Tony’s original songs are created in the traditional mold, yet are refreshingly sophisticated and contemporary. The title song is a haunting, noir-inspired dissertation on the mysteries of love, while “Movin’ On” is a cool, breezy take on the universal theme of dealing with life’s big changes. “What I want to accomplish as a songwriter, basically, is to move someone or somehow change their life,” Tony says. “A song doesn’t need to shake you to the core to make a difference. If it makes you laugh out loud, or brightens your day, or even feel sorrow, I know I’ve done what I set out to do.”
A significant highlight of the CD is “(I’d Have It All) If I Had Drew,” the main title theme to My Date With Drew, an independent documentary feature film about a guy who has 30 days and $1100 to get a date with Drew Barrymore. It has been featured on “The Tonight Show” and in Playboy, Entertainment Weekly and Premiere. The film—awarded top honors at the New York Gen Arts Festival, the HBO Comedy Arts Festival and the Vail Film Festival—will be released in theatres nationwide in 2005.

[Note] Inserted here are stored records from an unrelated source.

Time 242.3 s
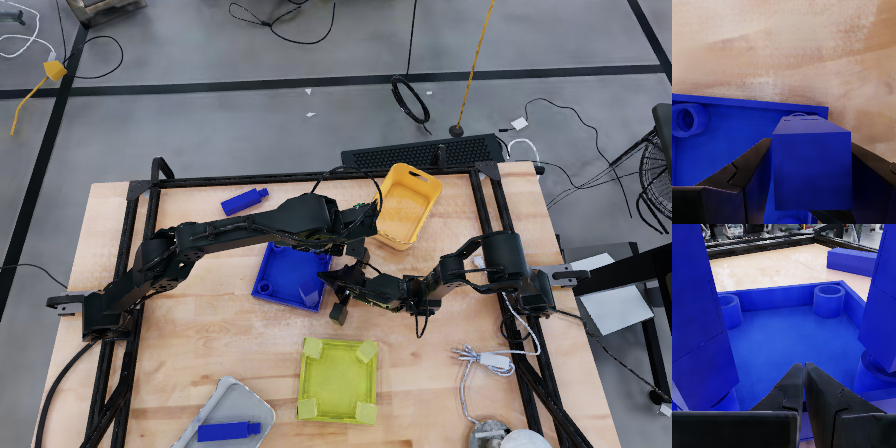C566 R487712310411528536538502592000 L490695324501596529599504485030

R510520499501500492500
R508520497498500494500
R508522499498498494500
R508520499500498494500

“We’ve Got A World That Swings,” a fresh, finger-snapping rhythm number which has become a signature showpiece for Tony, has as its unlikely birthplace the musical film The Nutty Professor, auspiciously introduced by Jerry Lewis. Want You’s opener, “Baby Dream Your Dream,” is a Cy Coleman / Dorothy Fields gem from the musical Sweet Charity, which is returning to Broadway this spring in a lavish revival starring TV and film star Christina Applegate. “This song isn’t one of Cy’s best known, but one that’s remained relatively untouched,” comments Tony, “I got to play this song at an event for Cy right before he passed away. I caught sight of him while I was performing and he was just beaming. It was truly a thrill.”

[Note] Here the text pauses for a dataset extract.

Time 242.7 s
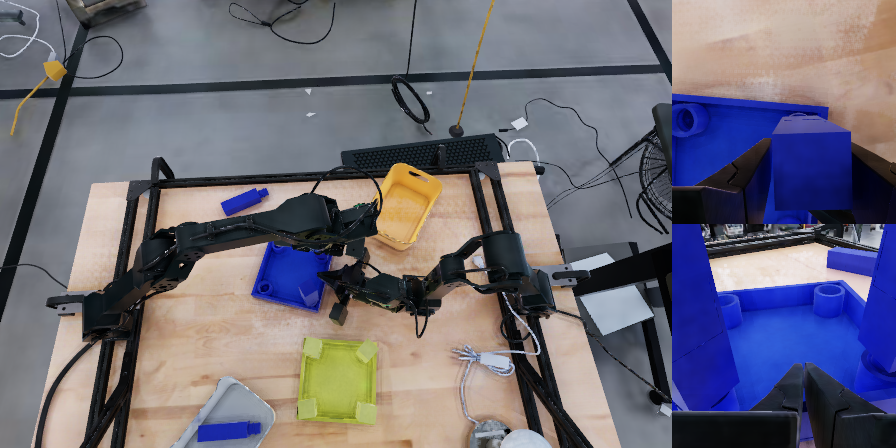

Of course, there are familiar standards included as well, classics like “Just In Time,” a song which really showcases the band including a brilliant guitar solo by Bucky Pizzarelli, and “I Wish You Love.” “That song is the most positive breakup song I’ve heard,” Tony laughs, “there are so many versions... ballads, bossa novas. We took it mid-tempo. If it’s too slow it gets heavy, but it loses all meaning if it’s done too fast.” He continues, “’Something’s Gotta Give’ is a blast to play. It’s great to push the limits and see how fast I can get it out.” The eternal “Two For the Road,” by Henry Mancini and Leslie Bricusse, showcases another element of Tony’s voice, his rich and romantic ballad style.

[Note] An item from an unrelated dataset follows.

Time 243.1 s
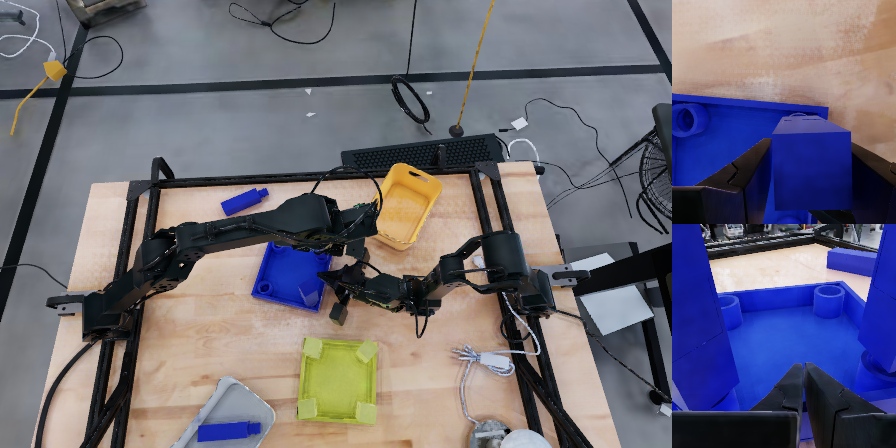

The recording ends on a high note, with Tony taking a jubilant vaudevillian romp through the stride piano classic “Five Foot Two.” “I’ve been playing this song since I was about 13 years old,” Tony remembers. “It’s so much fun that I never get tired of it… even after all these years.”
Audiences won’t tire of Tony either, who is eagerly preparing for his first coast-to-coast tour to help launch the recording. With word of mouth already spreading rapidly, Want You is poised to be one of the most distinguished pop/jazz vocal recordings of the year.